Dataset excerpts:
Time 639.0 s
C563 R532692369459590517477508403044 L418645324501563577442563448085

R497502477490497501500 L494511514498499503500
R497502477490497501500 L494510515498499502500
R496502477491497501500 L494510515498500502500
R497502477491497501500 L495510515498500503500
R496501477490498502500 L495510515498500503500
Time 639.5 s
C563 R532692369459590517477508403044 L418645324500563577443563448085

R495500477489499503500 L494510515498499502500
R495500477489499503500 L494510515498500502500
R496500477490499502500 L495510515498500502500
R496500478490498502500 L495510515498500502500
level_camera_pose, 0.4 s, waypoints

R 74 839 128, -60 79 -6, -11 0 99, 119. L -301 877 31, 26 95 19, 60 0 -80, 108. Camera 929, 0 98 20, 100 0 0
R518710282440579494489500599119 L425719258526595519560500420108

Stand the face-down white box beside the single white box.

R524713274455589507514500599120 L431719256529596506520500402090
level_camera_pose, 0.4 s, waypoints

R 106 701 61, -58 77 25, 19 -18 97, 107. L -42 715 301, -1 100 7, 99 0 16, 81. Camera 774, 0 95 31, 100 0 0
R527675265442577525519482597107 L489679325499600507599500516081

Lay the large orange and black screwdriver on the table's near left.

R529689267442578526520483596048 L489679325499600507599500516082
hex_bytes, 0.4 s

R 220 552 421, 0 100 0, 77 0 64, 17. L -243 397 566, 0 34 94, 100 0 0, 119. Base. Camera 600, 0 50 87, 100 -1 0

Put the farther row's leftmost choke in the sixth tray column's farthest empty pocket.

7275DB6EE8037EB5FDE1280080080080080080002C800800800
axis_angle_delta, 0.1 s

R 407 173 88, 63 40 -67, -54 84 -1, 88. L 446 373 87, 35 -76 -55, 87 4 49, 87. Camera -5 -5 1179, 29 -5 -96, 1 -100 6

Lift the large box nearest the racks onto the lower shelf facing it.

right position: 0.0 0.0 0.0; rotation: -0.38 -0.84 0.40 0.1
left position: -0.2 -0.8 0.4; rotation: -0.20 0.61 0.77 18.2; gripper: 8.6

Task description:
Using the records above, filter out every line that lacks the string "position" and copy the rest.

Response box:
right position: 0.0 0.0 0.0; rotation: -0.38 -0.84 0.40 0.1
left position: -0.2 -0.8 0.4; rotation: -0.20 0.61 0.77 18.2; gripper: 8.6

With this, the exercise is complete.